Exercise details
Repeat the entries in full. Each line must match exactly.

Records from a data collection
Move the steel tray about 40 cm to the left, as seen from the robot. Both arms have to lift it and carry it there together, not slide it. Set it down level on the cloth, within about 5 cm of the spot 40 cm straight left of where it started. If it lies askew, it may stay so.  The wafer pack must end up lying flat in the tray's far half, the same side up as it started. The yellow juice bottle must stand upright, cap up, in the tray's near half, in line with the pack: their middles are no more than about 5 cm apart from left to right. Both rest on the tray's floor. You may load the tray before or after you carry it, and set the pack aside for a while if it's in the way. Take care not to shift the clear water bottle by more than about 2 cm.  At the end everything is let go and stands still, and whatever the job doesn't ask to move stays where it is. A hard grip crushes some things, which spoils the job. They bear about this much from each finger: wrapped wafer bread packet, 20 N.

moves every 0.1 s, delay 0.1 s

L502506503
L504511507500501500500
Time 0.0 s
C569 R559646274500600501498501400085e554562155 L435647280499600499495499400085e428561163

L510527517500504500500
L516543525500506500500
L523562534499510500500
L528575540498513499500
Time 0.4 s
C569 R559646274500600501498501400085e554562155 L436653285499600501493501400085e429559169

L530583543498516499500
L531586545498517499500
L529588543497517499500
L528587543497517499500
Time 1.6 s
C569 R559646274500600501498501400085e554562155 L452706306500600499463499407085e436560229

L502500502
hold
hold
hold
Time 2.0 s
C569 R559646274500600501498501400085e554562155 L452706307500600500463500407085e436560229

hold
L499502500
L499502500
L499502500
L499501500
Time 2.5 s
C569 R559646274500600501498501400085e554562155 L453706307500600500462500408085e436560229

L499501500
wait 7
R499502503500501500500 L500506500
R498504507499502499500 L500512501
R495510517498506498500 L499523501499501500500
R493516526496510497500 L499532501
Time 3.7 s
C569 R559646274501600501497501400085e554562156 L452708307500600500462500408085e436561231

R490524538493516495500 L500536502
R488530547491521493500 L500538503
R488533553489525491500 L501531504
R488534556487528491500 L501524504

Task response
Move the steel tray about 40 cm to the left, as seen from the robot. Both arms have to lift it and carry it there together, not slide it. Set it down level on the cloth, within about 5 cm of the spot 40 cm straight left of where it started. If it lies askew, it may stay so.  The wafer pack must end up lying flat in the tray's far half, the same side up as it started. The yellow juice bottle must stand upright, cap up, in the tray's near half, in line with the pack: their middles are no more than about 5 cm apart from left to right. Both rest on the tray's floor. You may load the tray before or after you carry it, and set the pack aside for a while if it's in the way. Take care not to shift the clear water bottle by more than about 2 cm.  At the end everything is let go and stands still, and whatever the job doesn't ask to move stays where it is. A hard grip crushes some things, which spoils the job. They bear about this much from each finger: wrapped wafer bread packet, 20 N.

moves every 0.1 s, delay 0.1 s

L502506503
L504511507500501500500
Time 0.0 s
C569 R559646274500600501498501400085e554562155 L435647280499600499495499400085e428561163

L510527517500504500500
L516543525500506500500
L523562534499510500500
L528575540498513499500
Time 0.4 s
C569 R559646274500600501498501400085e554562155 L436653285499600501493501400085e429559169

L530583543498516499500
L531586545498517499500
L529588543497517499500
L528587543497517499500
Time 1.6 s
C569 R559646274500600501498501400085e554562155 L452706306500600499463499407085e436560229

L502500502
hold
hold
hold
Time 2.0 s
C569 R559646274500600501498501400085e554562155 L452706307500600500463500407085e436560229

hold
L499502500
L499502500
L499502500
L499501500
Time 2.5 s
C569 R559646274500600501498501400085e554562155 L453706307500600500462500408085e436560229

L499501500
wait 7
R499502503500501500500 L500506500
R498504507499502499500 L500512501
R495510517498506498500 L499523501499501500500
R493516526496510497500 L499532501
Time 3.7 s
C569 R559646274501600501497501400085e554562156 L452708307500600500462500408085e436561231

R490524538493516495500 L500536502
R488530547491521493500 L500538503
R488533553489525491500 L501531504
R488534556487528491500 L501524504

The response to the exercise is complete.